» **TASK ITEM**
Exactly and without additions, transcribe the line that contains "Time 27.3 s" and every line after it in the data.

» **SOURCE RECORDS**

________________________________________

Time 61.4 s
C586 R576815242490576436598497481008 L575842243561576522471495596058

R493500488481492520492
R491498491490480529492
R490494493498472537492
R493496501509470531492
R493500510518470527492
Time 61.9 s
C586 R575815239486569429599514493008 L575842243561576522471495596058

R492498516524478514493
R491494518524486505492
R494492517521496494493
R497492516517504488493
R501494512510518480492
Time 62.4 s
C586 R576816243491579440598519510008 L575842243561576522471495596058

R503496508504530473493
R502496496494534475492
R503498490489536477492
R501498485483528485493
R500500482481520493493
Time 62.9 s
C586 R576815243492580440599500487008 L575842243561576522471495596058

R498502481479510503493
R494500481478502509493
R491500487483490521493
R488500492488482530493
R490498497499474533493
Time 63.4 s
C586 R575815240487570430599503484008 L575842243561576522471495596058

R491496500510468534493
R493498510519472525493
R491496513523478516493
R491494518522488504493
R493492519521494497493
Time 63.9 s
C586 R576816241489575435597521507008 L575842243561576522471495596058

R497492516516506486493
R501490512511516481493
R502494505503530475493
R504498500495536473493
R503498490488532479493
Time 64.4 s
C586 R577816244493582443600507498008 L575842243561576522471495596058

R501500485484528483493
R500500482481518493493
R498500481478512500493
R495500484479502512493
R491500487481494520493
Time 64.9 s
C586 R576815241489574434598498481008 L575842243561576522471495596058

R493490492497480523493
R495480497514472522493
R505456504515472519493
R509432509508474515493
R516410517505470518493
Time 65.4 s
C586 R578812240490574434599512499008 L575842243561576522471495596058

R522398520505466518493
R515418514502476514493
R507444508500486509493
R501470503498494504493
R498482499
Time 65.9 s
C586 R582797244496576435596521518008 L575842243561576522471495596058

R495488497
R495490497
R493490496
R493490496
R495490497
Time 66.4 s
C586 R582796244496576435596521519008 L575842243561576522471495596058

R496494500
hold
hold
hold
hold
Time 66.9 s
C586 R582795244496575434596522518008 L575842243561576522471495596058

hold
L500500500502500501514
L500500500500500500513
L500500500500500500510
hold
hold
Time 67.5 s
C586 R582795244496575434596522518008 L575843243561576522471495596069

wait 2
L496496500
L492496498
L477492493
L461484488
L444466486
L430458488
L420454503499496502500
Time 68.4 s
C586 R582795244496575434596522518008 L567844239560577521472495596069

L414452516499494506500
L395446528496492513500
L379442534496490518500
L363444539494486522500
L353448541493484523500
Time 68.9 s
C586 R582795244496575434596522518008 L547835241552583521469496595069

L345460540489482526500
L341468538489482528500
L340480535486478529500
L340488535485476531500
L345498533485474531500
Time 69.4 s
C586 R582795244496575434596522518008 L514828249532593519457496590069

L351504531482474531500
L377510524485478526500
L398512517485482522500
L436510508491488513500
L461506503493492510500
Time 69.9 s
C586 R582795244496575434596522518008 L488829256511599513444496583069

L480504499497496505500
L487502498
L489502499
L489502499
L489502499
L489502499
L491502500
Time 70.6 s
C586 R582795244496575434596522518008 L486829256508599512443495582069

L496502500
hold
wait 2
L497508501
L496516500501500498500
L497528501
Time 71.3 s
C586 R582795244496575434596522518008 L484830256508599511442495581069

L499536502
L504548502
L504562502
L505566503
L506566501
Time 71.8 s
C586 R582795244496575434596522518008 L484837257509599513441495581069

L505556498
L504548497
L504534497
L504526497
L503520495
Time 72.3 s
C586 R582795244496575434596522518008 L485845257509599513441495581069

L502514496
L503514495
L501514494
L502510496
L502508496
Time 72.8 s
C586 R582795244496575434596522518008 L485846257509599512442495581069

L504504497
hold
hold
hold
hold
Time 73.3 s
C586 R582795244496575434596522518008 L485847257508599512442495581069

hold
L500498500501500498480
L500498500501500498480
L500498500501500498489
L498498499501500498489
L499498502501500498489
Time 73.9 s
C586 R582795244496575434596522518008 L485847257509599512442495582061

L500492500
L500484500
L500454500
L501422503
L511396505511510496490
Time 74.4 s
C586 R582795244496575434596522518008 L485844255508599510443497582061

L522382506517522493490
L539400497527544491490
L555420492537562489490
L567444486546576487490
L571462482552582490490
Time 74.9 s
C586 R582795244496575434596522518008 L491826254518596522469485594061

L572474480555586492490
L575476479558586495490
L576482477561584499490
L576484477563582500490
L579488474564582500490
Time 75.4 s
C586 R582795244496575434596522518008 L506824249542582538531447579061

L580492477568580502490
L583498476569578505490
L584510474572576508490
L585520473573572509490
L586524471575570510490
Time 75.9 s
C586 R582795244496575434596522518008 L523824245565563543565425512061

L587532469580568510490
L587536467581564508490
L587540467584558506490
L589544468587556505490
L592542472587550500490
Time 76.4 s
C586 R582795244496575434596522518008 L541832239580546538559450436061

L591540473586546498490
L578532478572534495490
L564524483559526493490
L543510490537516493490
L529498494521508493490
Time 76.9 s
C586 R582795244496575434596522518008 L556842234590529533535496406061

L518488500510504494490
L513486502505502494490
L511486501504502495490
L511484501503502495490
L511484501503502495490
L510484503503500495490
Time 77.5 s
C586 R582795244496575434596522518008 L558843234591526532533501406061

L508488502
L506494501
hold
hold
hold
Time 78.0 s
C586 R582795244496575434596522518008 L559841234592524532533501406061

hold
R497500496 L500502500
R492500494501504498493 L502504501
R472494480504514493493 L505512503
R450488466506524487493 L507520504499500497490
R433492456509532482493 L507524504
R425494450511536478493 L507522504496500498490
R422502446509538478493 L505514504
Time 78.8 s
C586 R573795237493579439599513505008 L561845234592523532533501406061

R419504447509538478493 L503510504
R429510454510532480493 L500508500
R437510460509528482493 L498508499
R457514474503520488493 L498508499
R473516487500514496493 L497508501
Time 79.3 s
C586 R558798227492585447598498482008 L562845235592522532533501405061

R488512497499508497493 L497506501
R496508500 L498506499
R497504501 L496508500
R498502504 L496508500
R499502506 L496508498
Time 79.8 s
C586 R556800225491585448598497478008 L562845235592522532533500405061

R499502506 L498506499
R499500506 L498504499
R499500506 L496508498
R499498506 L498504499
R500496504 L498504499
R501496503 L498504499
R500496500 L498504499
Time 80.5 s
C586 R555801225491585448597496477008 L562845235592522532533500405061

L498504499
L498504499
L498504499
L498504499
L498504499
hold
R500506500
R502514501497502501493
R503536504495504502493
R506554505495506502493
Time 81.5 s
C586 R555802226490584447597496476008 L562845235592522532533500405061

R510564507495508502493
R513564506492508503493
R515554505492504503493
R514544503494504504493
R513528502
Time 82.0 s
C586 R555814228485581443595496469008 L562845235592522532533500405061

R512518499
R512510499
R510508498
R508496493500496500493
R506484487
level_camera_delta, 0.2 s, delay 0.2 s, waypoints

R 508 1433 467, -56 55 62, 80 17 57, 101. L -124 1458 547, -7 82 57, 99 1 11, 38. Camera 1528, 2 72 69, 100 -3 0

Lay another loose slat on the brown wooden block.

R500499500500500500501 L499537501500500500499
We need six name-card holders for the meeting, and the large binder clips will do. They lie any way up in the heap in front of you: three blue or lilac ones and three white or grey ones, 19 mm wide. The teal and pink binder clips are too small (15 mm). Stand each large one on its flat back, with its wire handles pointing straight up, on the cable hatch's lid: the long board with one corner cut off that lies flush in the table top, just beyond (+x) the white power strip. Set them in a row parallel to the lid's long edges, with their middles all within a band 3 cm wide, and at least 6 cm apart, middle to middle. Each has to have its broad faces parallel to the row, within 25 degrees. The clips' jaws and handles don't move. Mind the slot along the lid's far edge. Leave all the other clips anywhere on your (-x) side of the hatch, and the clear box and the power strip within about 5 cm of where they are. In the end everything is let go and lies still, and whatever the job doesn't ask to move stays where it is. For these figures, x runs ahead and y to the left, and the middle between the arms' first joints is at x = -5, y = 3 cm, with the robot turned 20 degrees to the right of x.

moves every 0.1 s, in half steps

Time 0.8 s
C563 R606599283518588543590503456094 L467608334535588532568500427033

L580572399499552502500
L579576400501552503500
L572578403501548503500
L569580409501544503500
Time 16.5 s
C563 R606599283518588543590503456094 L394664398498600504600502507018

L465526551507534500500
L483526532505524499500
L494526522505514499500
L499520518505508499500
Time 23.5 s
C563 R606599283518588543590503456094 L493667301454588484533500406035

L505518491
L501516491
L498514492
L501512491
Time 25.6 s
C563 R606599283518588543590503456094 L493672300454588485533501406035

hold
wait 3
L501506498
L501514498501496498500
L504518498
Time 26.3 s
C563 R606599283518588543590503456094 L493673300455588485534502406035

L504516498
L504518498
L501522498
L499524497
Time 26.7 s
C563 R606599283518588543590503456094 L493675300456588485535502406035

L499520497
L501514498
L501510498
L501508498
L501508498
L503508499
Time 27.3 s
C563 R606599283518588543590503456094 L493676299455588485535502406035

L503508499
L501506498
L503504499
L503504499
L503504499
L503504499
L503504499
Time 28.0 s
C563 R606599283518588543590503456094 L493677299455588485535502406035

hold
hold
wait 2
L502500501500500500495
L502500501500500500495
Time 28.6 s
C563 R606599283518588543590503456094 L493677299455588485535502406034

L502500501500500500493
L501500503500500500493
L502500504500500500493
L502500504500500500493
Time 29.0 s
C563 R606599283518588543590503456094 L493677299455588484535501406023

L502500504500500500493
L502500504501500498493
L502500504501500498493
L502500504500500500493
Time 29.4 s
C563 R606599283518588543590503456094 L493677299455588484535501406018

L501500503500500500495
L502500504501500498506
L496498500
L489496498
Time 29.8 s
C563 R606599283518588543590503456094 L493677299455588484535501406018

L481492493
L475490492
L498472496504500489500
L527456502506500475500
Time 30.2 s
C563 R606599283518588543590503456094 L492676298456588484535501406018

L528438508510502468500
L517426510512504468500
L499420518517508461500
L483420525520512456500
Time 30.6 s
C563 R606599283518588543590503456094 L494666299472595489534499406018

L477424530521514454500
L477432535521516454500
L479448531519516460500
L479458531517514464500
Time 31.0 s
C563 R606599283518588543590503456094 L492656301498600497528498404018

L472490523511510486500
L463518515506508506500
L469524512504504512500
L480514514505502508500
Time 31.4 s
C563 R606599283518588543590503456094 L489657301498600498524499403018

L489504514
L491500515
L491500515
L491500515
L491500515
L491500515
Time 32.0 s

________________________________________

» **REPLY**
Time 27.3 s
C563 R606599283518588543590503456094 L493676299455588485535502406035

L503508499
L501506498
L503504499
L503504499
L503504499
L503504499
L503504499
Time 28.0 s
C563 R606599283518588543590503456094 L493677299455588485535502406035

hold
hold
wait 2
L502500501500500500495
L502500501500500500495
Time 28.6 s
C563 R606599283518588543590503456094 L493677299455588485535502406034

L502500501500500500493
L501500503500500500493
L502500504500500500493
L502500504500500500493
Time 29.0 s
C563 R606599283518588543590503456094 L493677299455588484535501406023

L502500504500500500493
L502500504501500498493
L502500504501500498493
L502500504500500500493
Time 29.4 s
C563 R606599283518588543590503456094 L493677299455588484535501406018

L501500503500500500495
L502500504501500498506
L496498500
L489496498
Time 29.8 s
C563 R606599283518588543590503456094 L493677299455588484535501406018

L481492493
L475490492
L498472496504500489500
L527456502506500475500
Time 30.2 s
C563 R606599283518588543590503456094 L492676298456588484535501406018

L528438508510502468500
L517426510512504468500
L499420518517508461500
L483420525520512456500
Time 30.6 s
C563 R606599283518588543590503456094 L494666299472595489534499406018

L477424530521514454500
L477432535521516454500
L479448531519516460500
L479458531517514464500
Time 31.0 s
C563 R606599283518588543590503456094 L492656301498600497528498404018

L472490523511510486500
L463518515506508506500
L469524512504504512500
L480514514505502508500
Time 31.4 s
C563 R606599283518588543590503456094 L489657301498600498524499403018

L489504514
L491500515
L491500515
L491500515
L491500515
L491500515
Time 32.0 s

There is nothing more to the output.